Three principles for primary school AI teaching

First, a teacher-led interface: younger primary students should not talk to an open-ended chatbot directly. A safer model is for the teacher to operate the AI while the whole class judges the answers, or to use an education tool with a preset framework, so the AI's output passes through the teacher as a layer of checking.

Second, AI gives feedback and students do the thinking: AI is most valuable when it gives instant, individual feedback (comments on writing, hints for solving a problem), not when it produces the answer in the student's place. The lesson design should keep the thinking in the students' hands.

Third, start from an existing topic: do not invent a topic just for AI. Pick a part that is already hard to teach, such as an essay marking cycle that runs too long, or a General Studies lesson where it is hard to extend questioning, and point AI at it, so the results can be measured and recorded.

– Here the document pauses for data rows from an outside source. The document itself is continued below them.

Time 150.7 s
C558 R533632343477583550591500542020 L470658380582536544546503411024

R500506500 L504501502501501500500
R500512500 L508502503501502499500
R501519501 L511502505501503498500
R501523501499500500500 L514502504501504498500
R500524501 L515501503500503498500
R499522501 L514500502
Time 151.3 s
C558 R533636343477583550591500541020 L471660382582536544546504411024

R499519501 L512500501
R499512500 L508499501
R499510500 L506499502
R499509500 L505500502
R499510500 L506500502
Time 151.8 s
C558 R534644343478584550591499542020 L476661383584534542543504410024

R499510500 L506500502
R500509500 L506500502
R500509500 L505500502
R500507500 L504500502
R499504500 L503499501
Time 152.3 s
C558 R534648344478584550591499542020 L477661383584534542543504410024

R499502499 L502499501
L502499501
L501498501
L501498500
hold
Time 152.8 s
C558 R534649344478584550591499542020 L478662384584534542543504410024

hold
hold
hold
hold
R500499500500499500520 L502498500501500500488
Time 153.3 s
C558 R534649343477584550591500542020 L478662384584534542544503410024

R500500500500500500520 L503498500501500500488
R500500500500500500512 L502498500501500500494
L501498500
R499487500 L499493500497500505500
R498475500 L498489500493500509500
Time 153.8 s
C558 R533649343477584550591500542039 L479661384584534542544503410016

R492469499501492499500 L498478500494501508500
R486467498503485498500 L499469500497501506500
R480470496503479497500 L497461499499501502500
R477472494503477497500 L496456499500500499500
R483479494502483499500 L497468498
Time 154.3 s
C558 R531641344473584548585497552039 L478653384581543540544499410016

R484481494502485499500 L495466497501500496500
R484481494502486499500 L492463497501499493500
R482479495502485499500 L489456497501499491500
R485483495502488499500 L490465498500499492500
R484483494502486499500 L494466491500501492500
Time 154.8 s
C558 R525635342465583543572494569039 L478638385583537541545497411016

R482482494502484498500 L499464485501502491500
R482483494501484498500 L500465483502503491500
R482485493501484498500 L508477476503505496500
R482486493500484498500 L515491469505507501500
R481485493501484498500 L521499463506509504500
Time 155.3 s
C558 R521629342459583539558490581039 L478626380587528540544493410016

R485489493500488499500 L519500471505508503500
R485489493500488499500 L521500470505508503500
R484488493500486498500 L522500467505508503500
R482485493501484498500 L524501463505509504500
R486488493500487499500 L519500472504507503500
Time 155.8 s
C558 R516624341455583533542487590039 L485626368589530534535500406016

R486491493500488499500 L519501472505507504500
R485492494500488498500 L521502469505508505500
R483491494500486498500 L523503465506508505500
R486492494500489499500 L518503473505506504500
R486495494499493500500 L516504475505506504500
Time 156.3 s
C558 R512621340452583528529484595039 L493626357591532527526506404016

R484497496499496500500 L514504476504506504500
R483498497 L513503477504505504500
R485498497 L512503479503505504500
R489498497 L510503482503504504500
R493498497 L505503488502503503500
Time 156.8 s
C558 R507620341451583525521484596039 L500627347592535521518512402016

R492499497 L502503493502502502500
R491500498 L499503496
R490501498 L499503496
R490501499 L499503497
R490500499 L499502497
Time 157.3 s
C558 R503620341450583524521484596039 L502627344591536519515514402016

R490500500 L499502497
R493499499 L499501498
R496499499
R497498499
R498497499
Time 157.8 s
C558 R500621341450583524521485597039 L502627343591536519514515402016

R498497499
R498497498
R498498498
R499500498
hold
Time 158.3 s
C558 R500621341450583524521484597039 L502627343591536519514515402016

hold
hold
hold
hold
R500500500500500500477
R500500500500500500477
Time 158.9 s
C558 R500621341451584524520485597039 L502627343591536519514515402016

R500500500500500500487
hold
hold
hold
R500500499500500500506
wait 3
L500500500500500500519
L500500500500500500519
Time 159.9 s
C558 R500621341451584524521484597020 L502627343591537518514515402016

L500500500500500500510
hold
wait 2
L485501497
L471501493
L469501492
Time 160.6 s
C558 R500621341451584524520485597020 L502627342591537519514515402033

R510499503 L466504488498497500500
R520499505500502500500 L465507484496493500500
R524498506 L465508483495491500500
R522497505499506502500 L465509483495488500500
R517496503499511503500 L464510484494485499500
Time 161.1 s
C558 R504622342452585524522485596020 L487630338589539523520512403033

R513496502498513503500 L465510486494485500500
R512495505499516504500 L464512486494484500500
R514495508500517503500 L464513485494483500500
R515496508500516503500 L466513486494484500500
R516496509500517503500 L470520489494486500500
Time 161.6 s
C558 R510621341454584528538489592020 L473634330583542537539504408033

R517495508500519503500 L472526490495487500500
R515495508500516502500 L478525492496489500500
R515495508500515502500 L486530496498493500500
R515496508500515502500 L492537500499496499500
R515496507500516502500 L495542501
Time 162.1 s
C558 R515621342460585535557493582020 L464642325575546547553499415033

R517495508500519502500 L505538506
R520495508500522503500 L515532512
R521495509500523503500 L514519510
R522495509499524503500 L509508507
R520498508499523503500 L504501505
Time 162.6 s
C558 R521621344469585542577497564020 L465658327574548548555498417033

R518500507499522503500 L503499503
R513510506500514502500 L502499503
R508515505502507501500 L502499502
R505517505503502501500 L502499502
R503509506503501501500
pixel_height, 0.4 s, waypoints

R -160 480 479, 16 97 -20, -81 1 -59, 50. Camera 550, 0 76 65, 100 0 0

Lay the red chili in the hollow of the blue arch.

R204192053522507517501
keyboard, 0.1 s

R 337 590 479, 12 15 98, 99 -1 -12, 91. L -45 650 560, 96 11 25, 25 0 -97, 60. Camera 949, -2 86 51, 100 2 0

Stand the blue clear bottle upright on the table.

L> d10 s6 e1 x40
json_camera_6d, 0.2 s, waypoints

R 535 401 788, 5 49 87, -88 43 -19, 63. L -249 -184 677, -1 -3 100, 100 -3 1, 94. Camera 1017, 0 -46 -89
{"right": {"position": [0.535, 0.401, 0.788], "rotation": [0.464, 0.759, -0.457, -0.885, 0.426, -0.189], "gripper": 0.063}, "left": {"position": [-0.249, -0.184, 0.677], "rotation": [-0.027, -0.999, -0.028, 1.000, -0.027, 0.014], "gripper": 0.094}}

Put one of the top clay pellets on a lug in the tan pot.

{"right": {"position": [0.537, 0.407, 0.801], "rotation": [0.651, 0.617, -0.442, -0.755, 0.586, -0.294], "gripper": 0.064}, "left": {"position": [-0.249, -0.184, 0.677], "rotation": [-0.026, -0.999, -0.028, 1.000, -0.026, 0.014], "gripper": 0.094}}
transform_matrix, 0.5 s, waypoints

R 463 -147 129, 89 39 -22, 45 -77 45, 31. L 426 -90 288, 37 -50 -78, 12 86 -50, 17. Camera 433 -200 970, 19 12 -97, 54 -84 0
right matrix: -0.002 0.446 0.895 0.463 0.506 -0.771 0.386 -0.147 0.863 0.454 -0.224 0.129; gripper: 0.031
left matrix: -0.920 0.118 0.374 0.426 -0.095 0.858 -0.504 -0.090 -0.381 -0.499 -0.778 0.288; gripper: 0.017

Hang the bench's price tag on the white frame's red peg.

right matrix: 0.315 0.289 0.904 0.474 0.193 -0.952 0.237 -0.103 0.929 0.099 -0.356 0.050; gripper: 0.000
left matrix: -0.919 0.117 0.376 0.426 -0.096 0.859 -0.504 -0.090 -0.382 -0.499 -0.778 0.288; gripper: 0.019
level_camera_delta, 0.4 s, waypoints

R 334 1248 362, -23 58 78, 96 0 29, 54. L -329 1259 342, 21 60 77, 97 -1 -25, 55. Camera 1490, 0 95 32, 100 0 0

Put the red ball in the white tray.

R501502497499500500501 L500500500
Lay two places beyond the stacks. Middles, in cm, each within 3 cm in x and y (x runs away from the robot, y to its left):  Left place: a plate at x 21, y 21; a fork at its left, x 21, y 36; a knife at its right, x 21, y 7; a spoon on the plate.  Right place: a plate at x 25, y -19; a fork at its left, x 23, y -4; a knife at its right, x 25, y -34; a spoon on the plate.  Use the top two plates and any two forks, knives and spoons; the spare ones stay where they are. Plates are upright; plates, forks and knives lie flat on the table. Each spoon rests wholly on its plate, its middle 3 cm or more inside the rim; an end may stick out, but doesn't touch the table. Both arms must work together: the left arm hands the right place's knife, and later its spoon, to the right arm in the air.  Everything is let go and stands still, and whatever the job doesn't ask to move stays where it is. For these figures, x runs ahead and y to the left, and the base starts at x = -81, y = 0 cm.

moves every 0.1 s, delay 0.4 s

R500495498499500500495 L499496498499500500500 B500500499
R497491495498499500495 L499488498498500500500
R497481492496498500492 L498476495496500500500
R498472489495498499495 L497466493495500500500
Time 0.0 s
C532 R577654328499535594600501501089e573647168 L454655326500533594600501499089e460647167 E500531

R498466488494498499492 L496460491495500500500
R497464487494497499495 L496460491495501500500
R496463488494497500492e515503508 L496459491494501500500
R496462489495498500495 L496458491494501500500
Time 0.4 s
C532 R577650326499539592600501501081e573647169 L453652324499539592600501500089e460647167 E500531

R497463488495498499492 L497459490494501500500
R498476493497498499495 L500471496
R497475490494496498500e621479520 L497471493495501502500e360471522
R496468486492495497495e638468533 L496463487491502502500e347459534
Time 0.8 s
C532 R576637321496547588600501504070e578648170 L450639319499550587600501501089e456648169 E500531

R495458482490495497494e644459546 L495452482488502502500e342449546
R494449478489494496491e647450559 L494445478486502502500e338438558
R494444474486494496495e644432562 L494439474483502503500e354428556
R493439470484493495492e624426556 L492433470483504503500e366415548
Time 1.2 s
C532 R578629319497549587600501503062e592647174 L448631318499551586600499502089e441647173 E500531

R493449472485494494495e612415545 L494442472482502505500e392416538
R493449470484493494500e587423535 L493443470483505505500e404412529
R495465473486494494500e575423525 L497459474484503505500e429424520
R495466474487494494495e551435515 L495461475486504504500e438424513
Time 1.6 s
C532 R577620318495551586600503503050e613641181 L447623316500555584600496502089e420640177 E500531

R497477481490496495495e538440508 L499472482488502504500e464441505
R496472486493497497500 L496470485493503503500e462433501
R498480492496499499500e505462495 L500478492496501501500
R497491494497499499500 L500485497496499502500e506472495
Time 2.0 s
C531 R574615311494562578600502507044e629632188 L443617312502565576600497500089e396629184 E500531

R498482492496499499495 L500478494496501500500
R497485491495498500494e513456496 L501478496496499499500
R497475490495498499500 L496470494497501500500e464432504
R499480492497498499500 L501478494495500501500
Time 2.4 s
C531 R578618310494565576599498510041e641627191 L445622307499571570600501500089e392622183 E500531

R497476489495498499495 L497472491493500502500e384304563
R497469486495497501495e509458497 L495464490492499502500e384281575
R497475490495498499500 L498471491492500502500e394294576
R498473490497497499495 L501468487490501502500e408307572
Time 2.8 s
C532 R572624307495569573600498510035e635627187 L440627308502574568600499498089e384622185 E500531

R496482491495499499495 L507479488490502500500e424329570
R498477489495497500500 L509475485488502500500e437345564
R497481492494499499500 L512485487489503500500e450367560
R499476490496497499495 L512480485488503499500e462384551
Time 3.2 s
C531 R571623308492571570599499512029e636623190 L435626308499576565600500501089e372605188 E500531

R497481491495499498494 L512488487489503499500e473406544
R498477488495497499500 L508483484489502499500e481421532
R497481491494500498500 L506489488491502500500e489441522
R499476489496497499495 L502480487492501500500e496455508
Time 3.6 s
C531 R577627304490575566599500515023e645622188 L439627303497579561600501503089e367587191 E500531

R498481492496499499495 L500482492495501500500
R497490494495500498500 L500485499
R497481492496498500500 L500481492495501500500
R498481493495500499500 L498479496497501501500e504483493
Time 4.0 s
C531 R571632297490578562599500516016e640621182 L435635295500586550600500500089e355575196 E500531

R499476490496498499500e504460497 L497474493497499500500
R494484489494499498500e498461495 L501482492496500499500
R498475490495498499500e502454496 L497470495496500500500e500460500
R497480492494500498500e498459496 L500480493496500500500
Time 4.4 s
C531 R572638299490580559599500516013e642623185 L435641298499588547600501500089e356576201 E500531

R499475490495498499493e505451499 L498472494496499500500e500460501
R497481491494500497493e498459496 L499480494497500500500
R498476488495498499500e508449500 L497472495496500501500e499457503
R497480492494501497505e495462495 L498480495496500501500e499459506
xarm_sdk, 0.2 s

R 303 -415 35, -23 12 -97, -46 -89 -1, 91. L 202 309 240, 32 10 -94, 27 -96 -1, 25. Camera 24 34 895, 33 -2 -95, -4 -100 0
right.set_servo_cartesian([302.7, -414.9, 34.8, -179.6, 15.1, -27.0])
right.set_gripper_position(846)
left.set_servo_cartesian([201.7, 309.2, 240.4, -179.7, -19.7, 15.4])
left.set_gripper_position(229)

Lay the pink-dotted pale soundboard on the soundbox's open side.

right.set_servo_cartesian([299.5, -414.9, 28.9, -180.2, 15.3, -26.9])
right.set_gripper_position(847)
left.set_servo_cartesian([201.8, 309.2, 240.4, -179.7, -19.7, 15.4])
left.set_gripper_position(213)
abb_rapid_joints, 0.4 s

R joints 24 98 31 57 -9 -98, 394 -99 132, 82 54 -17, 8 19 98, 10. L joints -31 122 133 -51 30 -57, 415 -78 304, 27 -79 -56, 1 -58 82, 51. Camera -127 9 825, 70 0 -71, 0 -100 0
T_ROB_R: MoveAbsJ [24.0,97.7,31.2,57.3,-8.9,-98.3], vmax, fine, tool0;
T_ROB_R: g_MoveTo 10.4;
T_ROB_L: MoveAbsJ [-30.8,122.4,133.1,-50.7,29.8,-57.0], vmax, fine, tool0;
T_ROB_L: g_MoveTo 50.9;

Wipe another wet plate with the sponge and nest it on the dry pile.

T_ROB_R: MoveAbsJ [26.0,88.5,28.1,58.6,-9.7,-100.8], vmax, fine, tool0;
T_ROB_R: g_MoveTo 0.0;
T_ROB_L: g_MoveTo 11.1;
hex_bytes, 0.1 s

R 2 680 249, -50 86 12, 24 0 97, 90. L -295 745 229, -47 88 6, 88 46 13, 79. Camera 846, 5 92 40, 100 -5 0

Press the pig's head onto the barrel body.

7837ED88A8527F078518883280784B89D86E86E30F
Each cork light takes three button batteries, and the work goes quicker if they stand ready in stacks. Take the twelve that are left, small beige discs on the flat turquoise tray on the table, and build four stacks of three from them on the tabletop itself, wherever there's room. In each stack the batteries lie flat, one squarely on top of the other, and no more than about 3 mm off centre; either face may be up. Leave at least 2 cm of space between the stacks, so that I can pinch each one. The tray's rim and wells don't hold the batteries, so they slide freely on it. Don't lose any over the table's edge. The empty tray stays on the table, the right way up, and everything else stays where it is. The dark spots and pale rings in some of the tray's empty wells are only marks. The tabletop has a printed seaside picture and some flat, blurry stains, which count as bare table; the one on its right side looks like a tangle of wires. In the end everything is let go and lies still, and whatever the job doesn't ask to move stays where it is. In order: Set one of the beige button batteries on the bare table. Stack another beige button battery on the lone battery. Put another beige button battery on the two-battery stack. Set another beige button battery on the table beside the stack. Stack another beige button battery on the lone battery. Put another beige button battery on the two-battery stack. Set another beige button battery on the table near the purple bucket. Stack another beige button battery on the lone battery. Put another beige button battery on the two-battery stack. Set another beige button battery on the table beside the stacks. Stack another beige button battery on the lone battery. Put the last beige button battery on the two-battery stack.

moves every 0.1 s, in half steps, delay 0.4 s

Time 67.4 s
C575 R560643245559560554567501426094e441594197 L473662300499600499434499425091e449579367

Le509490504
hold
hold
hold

Chinese example: instant feedback on writing

The old problem in upper primary Chinese writing is the feedback cycle: students get their marking back one or two weeks after handing in, by which time the urge to revise has gone cold. Classroom example: after students finish a first draft, the teacher uses an AI marking tool to produce initial comments in the lesson (on content, structure, and word choice), students revise a paragraph there and then based on the comments, and the teacher moves around the room to guide them. After the lesson the teacher only needs to review the AI comments and the students' revisions, so the focus of marking shifts from circling every word to judging and following up.

Recording tip: keep the set of three, the first draft, the AI comments, and the revised draft. It is the most direct evidence of learning, useful for both parents' day and the report.

English example: tiered reading and speaking practice

Within one class, English reading levels can differ by several year levels. Classroom example: the teacher uses AI to rewrite the same text into three difficulty versions on the spot (different vocabulary loads and sentence lengths, same content), so the whole class reads 'the same story' but each at their own level, and everyone can join the comprehension discussion afterwards.

For speaking, upper primary can use an AI voice tool as an after-class extension of pronunciation practice: students read a set passage aloud, the tool flags the words to watch, and in the next lesson the teacher focuses on the weaknesses the class shares.

Maths example: diagnosing the steps of a solution

What a maths lesson needs to look at is not whether the answer is right, but which step went wrong. Classroom example: when working through a word-problem unit, the teacher gathers students' common wrong solutions and uses AI to generate 'spot the error' exercises, that is, a worked solution with one step off, and students work in groups to find which step is wrong and why. Here AI does the job of quickly generating variant questions close to students' real mistakes, the kind of question that takes the most time to write by hand.

General Studies / Science example: inquiry through fact-checking

General Studies is a natural setting for introducing AI literacy. Classroom example: in an inquiry unit, such as Hong Kong's weather or community facilities, students first observe or measure in the field, then the teacher asks AI the same question, and the whole class compares the difference between 'what AI said' and 'what we measured', discussing why AI is off and how to check it. One lesson meets two goals, scientific inquiry and AI literacy, and can also count towards the student AI literacy activities in the programme.

How to turn these into the teaching demonstrations the programme requires

The circular asks for at least six teaching demonstration examples, covering at least three subjects with two year levels each. The four subject examples above are already a starting base: pick one per subject and run it once at each of two year levels, and the subject and year-level requirements are met. Organise each example in the same format (topic, learning objectives, the role of AI, the lesson flow, samples of student work, teacher reflection), and one example becomes one demonstration you can submit, which can also go straight into an open lesson.